The various reports relied upon by the plaintiff described for the board Capital One’s increasing AML risk and the steps management was taking to address it. The plaintiff claimed that negative information in the reports should have prompted the board to take action. This information included increasing AML risk due to the banking of check cashing businesses, the high-risk nature of Capital One’s products and services, and controls that were operating ineffectively and the resultant need for “robust procedures, well-trained associates and a strong management review function to comply with FinCEN and bank regulators’ expectations”.

The Court, on the other hand, viewed this negative information and the fact that each report contained management’s prevailing or proposed responses to the issues outlined as “flags of a different hue, namely yellow flags of caution concerning the Company’s escalating AML compliance risk that was occurring in tandem with heightened regulatory scrutiny in the financial services industry.” The reports relied upon by the plaintiff, according to the Court, explained to the directors in considerable detail the Company’s heightened compliance risk and the initiatives that management was taking to ameliorate that risk. Adding that BSA/AML issues were also discussed during committee meetings, the Court held that because the bank’s management was making efforts to comply with BSA/AML regulations and regularly kept the board of directors informed of its efforts along the way, the board did not consciously allow Capital One to violate its regulatory requirements so as to sustain a finding that it acted in bad faith.

Although the standard for finding a board of directors in violation of their fiduciary duty is a high one (and probably could not have been met in this case), this decision illustrates the level of detail boards should be receiving regarding an institution’s BSA/AML program. The Capital One board received regular reports that described problems with controls and hiring as well as problems with addressing customer identification concerns in a timely fashion. The board also received internal audit reports that warned of the potential negative consequences of the bank’s failing to mitigate AML risk. Both the board and management took actions in response to these reports, including recommending changes to the Company’s AML policy. Management presented details about how they were addressing and planning to address the BSA/AML deficiencies outlined in the reports, including monthly training, quarterly internal audits, designating a new Chief AML Officer and other initiatives responding to the changing regulatory environment.

At a minimum, the court’s searching examination of what information and assurances the board received and how it responded strongly suggests that board members cannot afford to be passive observers of a company’s BSA/AML program.
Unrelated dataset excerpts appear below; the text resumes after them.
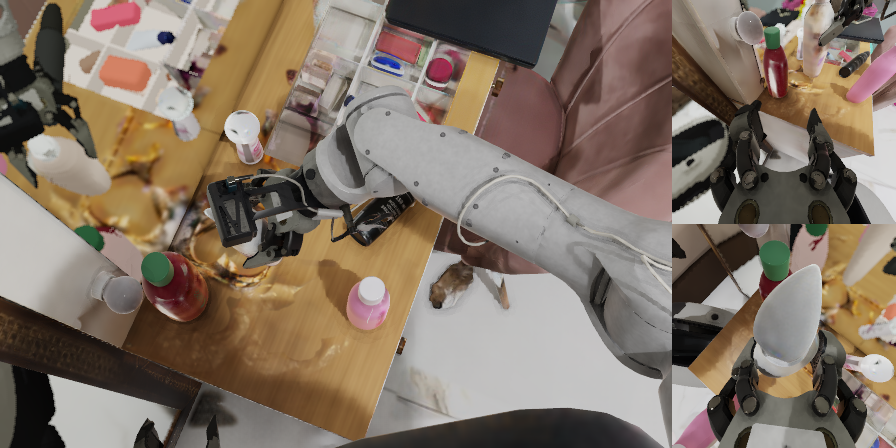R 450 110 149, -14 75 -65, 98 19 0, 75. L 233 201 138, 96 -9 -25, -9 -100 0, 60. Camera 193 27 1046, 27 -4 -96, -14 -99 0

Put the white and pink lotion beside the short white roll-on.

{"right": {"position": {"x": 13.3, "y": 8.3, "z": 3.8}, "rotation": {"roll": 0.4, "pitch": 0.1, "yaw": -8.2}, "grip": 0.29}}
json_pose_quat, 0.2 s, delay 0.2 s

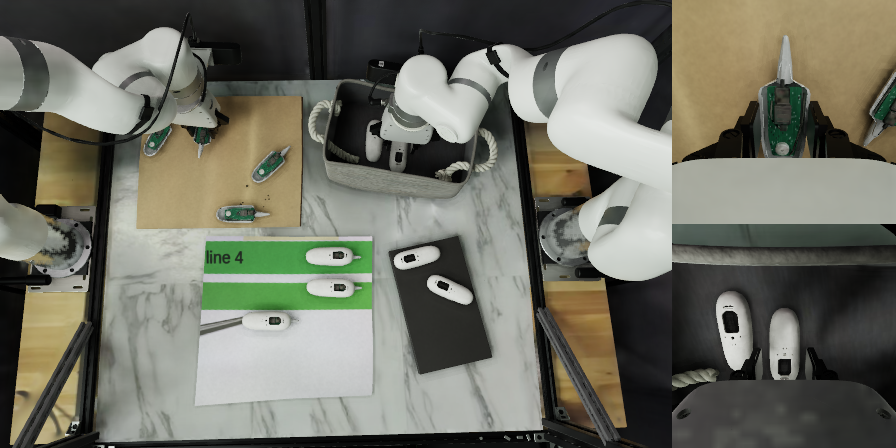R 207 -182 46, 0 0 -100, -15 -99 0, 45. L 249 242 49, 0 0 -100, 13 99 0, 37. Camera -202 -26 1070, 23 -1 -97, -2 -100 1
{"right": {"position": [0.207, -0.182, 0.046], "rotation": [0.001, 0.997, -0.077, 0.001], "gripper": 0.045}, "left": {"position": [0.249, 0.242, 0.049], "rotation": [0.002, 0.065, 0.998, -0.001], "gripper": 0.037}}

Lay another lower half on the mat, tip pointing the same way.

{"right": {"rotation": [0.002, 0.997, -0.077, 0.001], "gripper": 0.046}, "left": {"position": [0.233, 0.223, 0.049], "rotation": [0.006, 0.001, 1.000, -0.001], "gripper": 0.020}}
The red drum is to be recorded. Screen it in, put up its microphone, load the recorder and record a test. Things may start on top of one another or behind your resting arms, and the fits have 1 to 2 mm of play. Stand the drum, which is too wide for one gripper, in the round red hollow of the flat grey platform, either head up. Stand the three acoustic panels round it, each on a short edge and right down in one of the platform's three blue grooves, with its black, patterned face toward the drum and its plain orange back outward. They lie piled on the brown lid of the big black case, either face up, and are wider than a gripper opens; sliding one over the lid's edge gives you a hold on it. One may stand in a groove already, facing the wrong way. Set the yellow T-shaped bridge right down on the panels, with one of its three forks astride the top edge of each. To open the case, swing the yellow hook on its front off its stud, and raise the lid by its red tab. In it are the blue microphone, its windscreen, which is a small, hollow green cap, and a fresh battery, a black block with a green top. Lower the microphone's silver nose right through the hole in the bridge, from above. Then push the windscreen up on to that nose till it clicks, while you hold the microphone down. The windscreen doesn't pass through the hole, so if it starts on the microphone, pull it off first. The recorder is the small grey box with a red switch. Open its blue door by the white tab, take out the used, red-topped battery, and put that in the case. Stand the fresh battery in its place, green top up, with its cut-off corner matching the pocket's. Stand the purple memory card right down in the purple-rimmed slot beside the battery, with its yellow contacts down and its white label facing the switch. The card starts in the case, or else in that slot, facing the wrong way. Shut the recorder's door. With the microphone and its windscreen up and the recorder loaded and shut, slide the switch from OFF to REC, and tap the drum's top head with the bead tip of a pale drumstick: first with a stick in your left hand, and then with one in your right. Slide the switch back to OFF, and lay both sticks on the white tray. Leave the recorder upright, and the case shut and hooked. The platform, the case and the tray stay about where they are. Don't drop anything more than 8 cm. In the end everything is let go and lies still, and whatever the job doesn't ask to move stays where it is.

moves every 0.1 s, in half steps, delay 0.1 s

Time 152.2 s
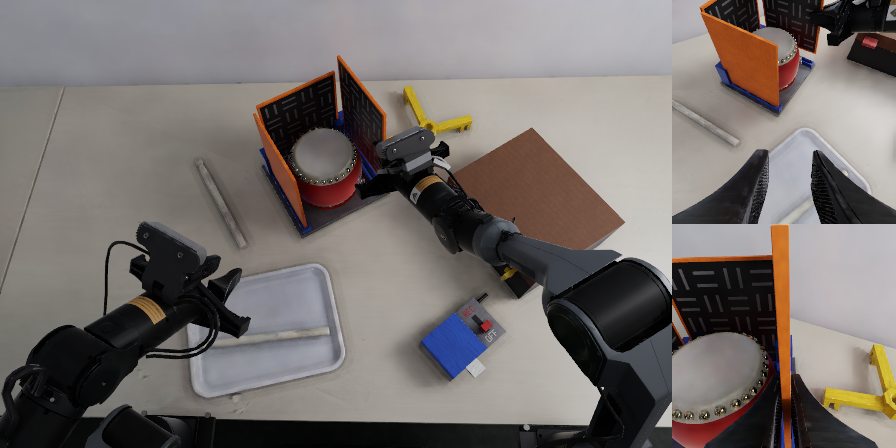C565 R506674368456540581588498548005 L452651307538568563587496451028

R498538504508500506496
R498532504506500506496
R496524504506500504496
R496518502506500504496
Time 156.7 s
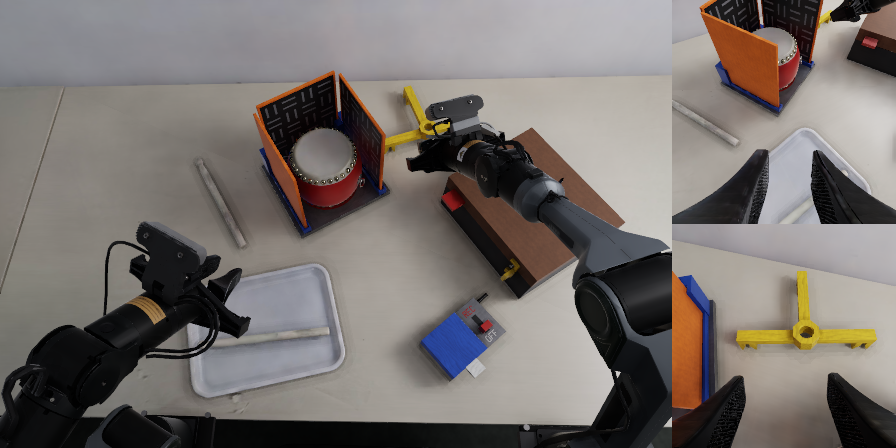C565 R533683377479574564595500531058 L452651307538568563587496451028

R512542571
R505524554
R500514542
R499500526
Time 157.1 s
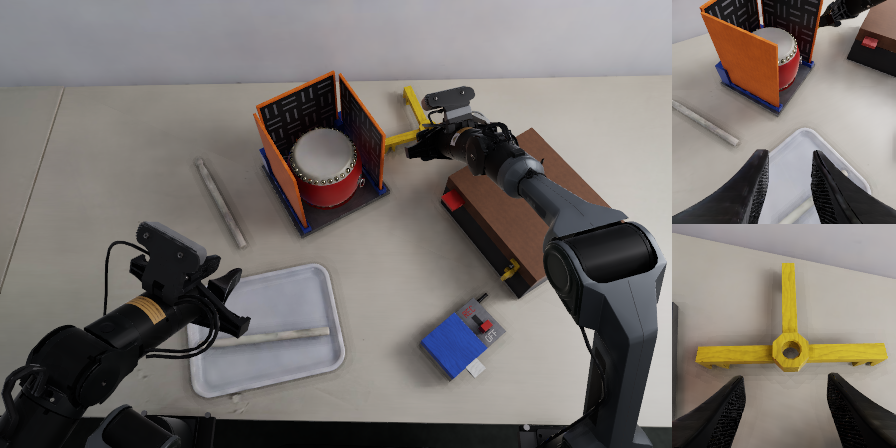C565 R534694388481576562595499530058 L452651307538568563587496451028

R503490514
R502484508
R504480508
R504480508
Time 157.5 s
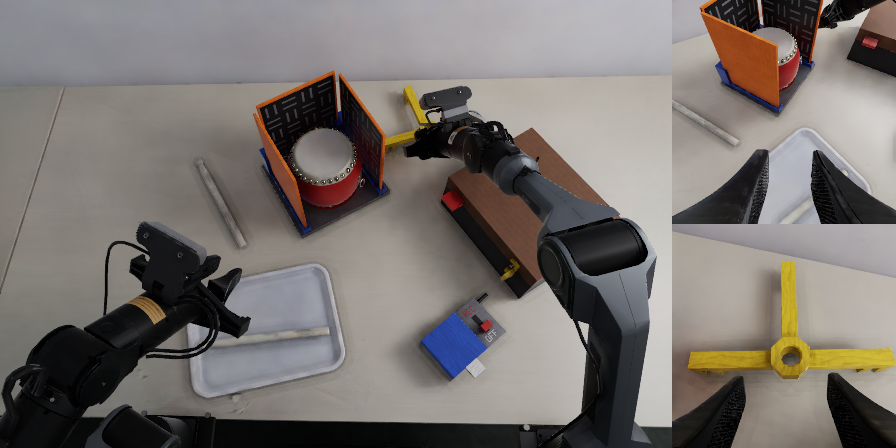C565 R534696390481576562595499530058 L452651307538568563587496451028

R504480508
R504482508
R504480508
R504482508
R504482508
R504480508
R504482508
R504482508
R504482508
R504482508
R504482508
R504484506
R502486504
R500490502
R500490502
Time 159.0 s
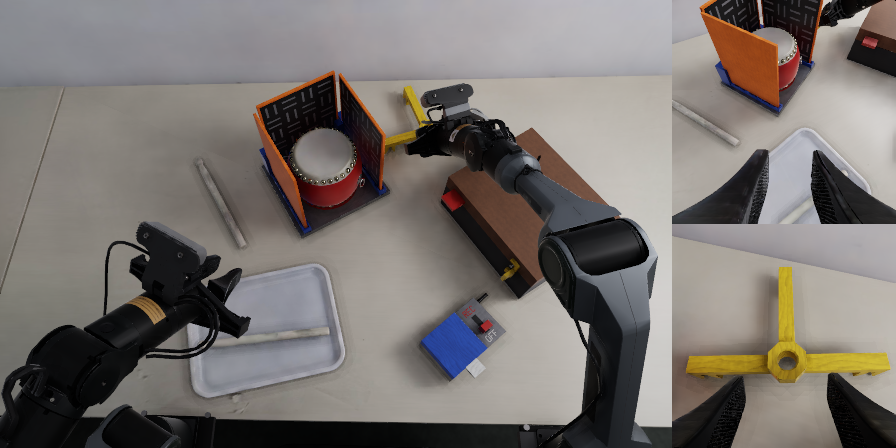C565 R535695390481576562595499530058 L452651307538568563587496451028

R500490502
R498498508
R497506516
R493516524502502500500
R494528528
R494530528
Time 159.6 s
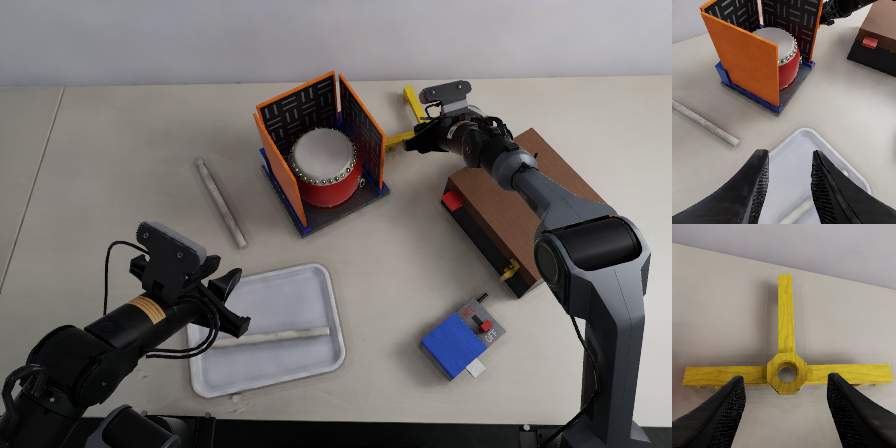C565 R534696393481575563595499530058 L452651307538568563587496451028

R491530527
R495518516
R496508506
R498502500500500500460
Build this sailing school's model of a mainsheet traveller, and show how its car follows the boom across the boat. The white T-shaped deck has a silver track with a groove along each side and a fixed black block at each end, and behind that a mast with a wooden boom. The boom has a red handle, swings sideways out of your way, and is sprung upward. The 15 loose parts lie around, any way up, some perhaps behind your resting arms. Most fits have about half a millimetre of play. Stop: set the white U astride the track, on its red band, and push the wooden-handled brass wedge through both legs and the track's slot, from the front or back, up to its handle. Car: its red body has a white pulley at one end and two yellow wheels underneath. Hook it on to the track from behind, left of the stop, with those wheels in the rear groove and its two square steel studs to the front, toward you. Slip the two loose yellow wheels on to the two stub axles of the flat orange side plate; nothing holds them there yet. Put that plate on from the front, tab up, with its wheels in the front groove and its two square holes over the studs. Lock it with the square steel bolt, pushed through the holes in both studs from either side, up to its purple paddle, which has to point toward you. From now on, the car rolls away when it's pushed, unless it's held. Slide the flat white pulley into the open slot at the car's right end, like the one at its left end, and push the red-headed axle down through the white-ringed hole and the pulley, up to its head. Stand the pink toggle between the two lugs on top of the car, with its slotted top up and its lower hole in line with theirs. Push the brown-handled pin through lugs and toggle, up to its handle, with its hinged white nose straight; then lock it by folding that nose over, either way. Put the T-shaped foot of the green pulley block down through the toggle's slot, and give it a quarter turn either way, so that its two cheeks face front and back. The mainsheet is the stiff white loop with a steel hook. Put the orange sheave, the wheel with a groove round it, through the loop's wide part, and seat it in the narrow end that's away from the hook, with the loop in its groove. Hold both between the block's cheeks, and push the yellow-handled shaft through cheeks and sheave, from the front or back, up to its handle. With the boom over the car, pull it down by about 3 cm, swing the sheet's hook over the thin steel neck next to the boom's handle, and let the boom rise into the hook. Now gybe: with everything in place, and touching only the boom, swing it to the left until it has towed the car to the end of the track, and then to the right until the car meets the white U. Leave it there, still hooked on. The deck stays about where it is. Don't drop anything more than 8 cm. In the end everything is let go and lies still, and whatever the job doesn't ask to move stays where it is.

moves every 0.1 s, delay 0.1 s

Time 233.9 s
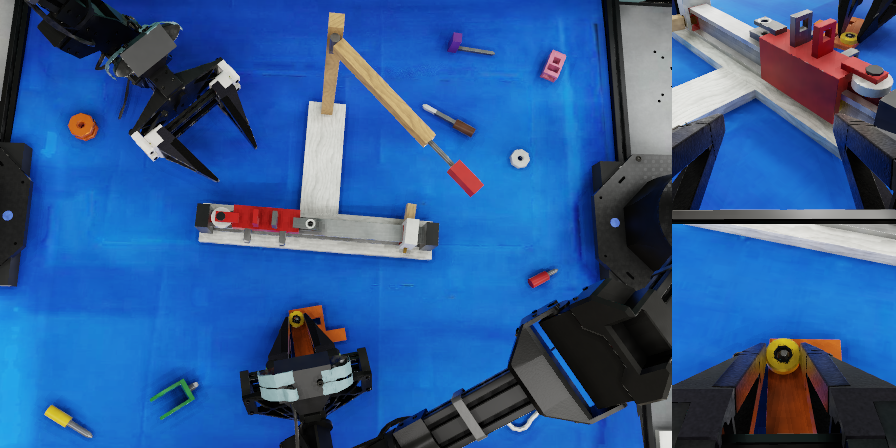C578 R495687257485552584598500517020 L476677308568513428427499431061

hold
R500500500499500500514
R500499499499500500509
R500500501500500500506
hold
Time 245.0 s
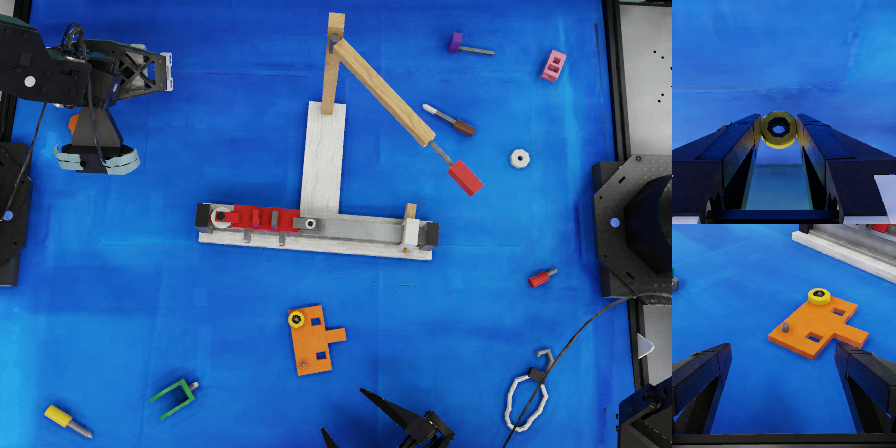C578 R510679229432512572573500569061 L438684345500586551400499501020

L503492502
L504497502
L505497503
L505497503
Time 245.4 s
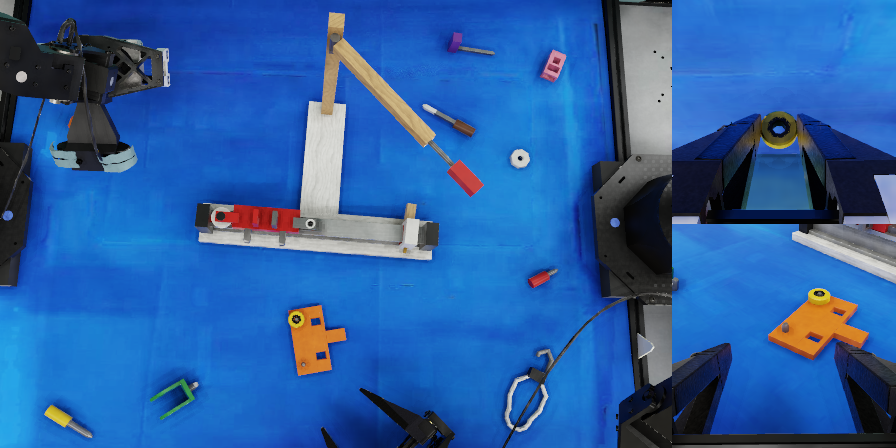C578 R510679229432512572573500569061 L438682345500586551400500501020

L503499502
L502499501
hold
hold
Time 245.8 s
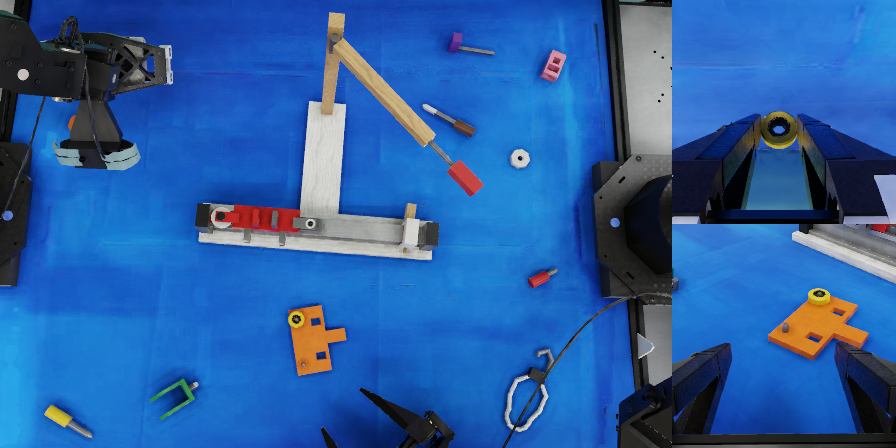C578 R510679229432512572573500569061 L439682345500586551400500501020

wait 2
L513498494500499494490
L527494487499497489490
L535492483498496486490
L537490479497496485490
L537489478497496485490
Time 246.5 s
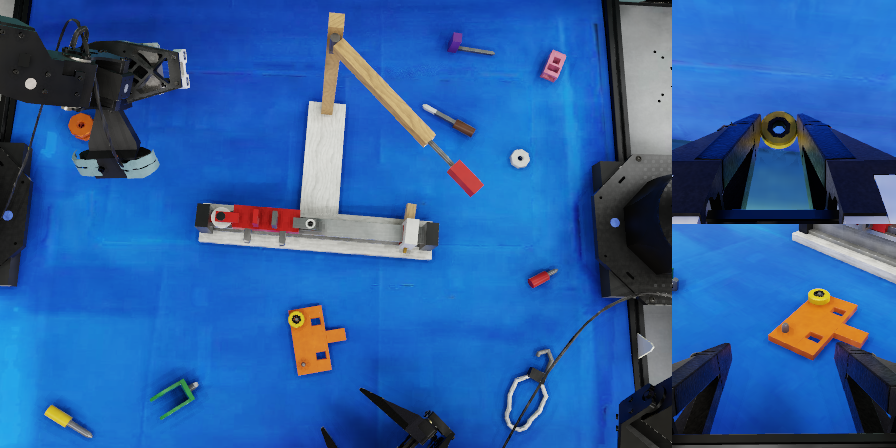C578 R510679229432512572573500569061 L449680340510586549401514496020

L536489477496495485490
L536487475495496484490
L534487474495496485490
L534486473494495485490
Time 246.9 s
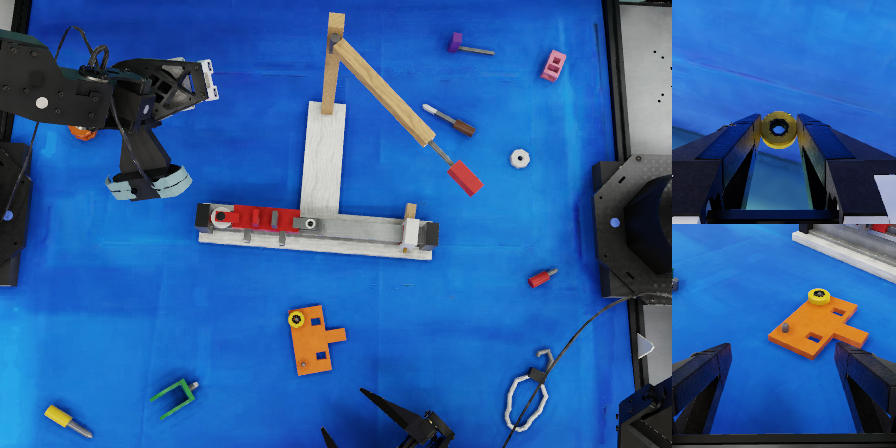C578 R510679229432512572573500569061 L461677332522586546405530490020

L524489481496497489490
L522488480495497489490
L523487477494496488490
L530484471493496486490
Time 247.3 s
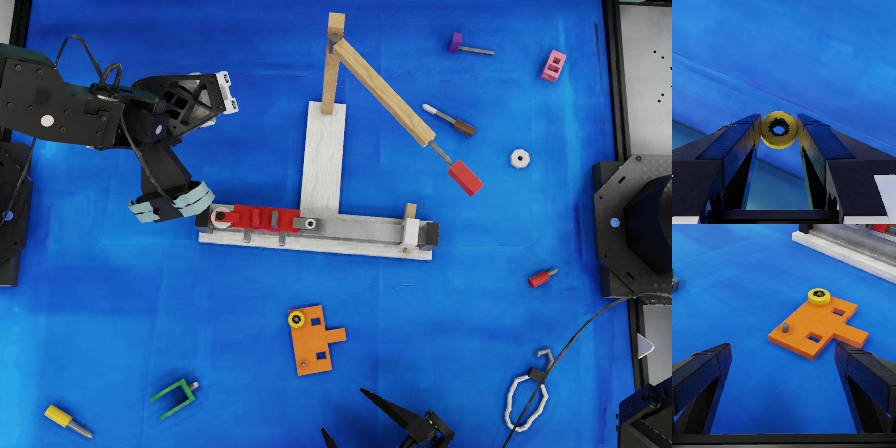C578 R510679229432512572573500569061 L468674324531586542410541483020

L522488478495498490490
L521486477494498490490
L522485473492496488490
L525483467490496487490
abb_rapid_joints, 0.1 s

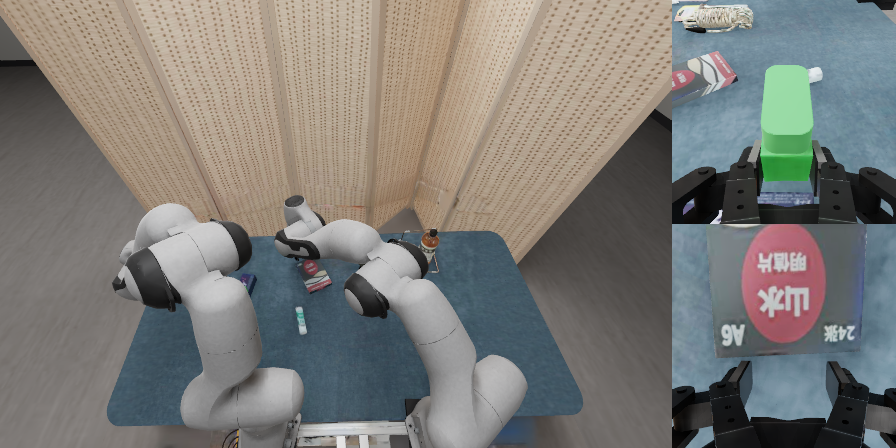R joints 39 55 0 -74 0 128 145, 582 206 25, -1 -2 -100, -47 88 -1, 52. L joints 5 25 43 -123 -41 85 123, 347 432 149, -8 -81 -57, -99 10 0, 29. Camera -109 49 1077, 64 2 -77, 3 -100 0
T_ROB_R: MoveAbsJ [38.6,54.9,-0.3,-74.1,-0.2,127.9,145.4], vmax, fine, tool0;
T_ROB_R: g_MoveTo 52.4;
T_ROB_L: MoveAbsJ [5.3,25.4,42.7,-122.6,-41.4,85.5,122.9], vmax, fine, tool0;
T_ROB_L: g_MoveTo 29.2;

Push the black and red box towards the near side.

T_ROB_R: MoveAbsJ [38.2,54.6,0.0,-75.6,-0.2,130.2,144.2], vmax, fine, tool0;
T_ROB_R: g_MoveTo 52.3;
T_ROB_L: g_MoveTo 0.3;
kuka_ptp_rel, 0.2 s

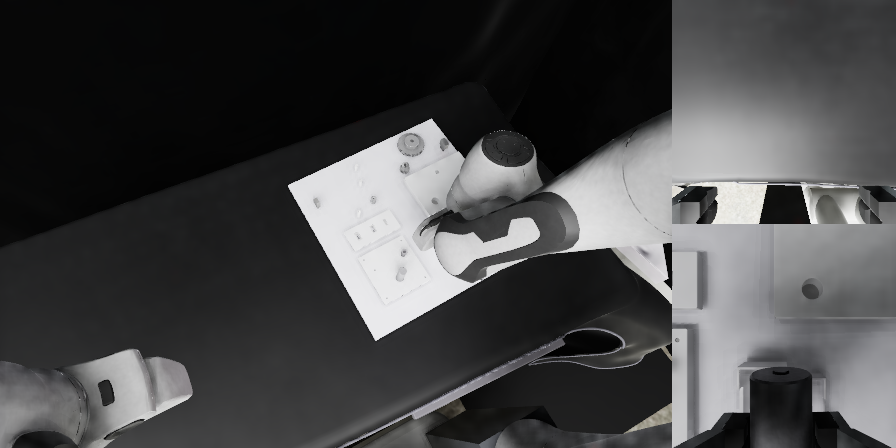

As bank regulators have stated and as this case demonstrates, the board’s role is to review and require detailed information to “ensure” that an institution’s BSA/AML program lives up to statutory expectations.

[1] In the Matter of CITIGROUP, New York, New York, OCC Consent Order, April 5th, 2012; In the Matter of JPMorgan Chase Bank, N.A., Columbus Ohio et al., OCC Consent Order, January 14, 2013; In the Matter of Capital One, N.A., McLean, Virginia, OCC Consent Order, July 10, 2015.